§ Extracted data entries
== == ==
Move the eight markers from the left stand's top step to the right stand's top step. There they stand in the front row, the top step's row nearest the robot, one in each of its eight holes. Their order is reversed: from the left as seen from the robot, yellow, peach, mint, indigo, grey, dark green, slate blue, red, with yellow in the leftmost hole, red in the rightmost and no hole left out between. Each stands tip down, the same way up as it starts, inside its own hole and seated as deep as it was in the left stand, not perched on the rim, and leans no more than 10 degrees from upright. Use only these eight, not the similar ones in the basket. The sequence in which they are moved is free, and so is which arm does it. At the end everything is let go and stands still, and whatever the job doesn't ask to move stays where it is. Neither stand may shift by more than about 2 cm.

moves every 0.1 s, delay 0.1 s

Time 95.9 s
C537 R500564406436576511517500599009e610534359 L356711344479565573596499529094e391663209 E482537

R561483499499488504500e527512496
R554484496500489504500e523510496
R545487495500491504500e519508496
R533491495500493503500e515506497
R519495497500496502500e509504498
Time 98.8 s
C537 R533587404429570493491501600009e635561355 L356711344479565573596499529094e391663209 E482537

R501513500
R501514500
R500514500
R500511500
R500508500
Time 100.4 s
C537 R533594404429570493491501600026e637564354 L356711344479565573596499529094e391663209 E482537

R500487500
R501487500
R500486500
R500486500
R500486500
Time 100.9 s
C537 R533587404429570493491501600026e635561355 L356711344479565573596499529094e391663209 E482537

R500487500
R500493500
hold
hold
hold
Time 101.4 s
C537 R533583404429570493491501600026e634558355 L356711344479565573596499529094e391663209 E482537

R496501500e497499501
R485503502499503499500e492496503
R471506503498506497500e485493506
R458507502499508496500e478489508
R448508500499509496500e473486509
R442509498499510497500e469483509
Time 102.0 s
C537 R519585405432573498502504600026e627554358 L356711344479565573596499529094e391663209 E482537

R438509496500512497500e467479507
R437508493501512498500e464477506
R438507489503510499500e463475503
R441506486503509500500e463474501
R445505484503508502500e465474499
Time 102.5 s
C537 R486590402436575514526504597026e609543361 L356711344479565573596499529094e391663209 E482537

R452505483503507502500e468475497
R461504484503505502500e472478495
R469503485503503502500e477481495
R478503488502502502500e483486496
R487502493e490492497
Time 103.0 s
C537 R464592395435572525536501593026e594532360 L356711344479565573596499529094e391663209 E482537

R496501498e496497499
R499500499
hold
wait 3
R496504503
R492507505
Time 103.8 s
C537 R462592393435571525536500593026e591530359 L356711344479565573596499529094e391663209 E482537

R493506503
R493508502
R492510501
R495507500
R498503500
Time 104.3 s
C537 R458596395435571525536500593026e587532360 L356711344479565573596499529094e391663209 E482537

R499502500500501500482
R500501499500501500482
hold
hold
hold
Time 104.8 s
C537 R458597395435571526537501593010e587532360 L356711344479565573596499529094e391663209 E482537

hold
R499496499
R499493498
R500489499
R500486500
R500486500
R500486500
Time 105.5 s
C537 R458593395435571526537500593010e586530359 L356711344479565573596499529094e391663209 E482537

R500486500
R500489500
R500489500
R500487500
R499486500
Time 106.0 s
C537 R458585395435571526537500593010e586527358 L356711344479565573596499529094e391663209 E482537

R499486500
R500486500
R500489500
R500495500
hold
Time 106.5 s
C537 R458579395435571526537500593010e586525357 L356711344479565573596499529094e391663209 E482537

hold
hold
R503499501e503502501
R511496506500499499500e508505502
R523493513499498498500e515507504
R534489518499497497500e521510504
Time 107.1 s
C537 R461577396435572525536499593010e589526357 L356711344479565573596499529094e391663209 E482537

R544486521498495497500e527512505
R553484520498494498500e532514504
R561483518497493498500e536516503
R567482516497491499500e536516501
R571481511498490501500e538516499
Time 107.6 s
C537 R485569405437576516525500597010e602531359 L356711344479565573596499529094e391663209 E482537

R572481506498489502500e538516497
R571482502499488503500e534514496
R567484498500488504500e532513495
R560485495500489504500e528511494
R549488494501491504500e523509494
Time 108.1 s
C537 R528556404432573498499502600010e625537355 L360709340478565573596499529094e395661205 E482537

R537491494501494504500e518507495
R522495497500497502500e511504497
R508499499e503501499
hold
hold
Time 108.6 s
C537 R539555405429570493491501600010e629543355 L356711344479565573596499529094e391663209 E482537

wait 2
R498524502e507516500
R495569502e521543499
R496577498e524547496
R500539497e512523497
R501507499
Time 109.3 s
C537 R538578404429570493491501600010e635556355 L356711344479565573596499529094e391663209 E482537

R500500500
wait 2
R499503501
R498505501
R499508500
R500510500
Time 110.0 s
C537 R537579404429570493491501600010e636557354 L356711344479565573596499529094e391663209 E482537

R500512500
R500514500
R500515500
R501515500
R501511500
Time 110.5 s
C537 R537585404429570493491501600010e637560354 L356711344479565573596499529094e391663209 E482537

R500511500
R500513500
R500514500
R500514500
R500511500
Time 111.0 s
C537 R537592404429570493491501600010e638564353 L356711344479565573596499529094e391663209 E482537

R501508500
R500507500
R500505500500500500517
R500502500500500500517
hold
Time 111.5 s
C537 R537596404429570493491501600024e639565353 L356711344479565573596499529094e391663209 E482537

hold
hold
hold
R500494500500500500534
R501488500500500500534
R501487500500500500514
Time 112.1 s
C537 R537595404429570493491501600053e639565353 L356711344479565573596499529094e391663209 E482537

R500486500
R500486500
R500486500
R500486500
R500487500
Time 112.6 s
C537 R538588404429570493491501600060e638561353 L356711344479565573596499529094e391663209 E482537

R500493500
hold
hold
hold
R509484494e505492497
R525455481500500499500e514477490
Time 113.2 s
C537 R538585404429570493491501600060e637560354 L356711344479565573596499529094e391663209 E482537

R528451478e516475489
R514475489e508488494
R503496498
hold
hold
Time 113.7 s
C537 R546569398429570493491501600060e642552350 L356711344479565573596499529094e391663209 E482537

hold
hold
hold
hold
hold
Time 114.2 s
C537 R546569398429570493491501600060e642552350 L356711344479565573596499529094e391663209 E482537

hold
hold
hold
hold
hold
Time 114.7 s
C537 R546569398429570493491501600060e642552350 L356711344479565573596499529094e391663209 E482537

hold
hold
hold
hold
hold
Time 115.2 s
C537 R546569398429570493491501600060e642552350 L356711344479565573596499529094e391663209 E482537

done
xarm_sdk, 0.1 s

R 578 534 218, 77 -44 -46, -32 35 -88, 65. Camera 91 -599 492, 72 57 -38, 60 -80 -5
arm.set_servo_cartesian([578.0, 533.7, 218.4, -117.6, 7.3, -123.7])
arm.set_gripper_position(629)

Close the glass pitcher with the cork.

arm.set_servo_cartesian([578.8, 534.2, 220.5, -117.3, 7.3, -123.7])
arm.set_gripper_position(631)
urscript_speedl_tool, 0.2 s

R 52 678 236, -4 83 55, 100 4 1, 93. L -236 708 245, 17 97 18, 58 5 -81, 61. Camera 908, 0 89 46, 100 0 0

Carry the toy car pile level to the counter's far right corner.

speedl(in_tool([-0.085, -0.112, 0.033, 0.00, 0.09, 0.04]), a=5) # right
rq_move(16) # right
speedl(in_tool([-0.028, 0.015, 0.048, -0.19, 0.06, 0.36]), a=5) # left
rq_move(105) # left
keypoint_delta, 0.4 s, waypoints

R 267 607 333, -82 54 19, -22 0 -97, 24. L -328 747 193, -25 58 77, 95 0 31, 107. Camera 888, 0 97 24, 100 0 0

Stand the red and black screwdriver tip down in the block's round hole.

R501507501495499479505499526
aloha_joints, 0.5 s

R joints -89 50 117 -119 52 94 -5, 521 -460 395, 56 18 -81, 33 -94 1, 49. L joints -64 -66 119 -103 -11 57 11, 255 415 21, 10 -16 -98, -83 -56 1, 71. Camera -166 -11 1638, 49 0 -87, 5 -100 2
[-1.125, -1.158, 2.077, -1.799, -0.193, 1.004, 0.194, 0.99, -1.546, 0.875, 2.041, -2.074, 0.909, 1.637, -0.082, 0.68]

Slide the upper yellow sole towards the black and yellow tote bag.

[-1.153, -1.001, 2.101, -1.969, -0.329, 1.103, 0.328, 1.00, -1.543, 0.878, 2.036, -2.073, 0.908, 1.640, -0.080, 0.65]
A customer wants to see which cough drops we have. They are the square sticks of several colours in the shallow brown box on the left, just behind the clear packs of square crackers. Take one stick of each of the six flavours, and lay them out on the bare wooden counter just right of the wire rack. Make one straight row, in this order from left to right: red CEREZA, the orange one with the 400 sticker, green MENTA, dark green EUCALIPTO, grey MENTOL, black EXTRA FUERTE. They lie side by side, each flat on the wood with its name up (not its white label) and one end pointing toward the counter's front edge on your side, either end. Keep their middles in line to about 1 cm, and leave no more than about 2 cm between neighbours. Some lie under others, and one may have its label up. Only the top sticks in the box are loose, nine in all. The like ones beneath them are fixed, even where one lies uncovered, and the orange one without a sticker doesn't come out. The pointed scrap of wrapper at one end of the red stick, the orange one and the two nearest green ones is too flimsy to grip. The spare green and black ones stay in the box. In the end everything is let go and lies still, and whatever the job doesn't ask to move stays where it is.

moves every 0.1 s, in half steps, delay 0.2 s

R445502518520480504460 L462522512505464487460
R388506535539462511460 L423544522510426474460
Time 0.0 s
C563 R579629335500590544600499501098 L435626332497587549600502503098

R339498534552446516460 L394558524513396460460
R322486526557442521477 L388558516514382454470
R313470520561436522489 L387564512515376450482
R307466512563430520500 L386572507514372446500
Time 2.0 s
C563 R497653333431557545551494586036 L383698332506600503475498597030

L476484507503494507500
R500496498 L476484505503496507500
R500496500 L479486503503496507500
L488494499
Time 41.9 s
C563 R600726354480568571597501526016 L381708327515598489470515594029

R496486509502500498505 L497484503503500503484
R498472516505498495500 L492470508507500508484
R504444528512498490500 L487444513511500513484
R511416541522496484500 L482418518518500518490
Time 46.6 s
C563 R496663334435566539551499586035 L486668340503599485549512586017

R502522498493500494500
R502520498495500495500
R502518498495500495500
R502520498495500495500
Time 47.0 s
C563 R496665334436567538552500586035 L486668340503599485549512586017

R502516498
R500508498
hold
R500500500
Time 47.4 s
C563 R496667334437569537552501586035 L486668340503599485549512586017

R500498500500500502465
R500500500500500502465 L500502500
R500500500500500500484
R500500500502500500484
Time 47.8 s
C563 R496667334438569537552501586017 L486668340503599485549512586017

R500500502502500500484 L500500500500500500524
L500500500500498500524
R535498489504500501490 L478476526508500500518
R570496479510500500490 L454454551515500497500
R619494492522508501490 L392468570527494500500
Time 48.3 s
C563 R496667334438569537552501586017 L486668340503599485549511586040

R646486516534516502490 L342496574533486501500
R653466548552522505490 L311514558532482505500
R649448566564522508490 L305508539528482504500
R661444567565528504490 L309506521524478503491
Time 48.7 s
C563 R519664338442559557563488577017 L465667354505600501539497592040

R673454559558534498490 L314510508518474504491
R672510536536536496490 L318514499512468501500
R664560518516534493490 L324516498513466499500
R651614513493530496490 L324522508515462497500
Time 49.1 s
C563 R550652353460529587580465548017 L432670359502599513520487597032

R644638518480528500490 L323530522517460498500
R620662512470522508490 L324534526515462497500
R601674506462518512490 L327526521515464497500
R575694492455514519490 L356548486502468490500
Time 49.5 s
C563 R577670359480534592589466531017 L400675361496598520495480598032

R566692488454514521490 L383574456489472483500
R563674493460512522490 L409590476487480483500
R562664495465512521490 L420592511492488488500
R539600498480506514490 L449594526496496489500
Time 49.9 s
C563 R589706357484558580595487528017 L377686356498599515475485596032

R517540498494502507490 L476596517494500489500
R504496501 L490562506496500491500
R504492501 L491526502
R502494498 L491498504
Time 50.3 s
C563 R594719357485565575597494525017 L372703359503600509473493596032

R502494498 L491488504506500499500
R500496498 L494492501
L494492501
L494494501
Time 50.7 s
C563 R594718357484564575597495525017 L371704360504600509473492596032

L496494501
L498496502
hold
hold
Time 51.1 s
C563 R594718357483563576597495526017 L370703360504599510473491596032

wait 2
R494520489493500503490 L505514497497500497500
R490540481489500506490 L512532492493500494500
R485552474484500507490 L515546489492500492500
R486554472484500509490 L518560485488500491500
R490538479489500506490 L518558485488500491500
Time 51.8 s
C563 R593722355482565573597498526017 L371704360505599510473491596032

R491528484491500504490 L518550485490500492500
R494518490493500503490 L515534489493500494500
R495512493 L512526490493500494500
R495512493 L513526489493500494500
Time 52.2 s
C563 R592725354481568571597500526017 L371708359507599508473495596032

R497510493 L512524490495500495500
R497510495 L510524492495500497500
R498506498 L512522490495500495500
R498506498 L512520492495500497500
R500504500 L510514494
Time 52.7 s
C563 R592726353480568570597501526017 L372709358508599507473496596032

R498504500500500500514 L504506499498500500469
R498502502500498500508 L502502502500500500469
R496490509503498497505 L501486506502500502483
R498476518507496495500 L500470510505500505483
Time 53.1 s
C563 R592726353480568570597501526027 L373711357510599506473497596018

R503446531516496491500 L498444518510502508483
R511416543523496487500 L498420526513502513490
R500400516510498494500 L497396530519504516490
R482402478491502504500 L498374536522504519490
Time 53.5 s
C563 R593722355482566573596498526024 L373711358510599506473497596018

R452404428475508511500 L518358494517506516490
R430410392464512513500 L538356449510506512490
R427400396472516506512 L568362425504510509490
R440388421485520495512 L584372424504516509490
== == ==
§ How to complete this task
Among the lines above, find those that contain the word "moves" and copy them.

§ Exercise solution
moves every 0.1 s, delay 0.1 s
moves every 0.1 s, in half steps, delay 0.2 s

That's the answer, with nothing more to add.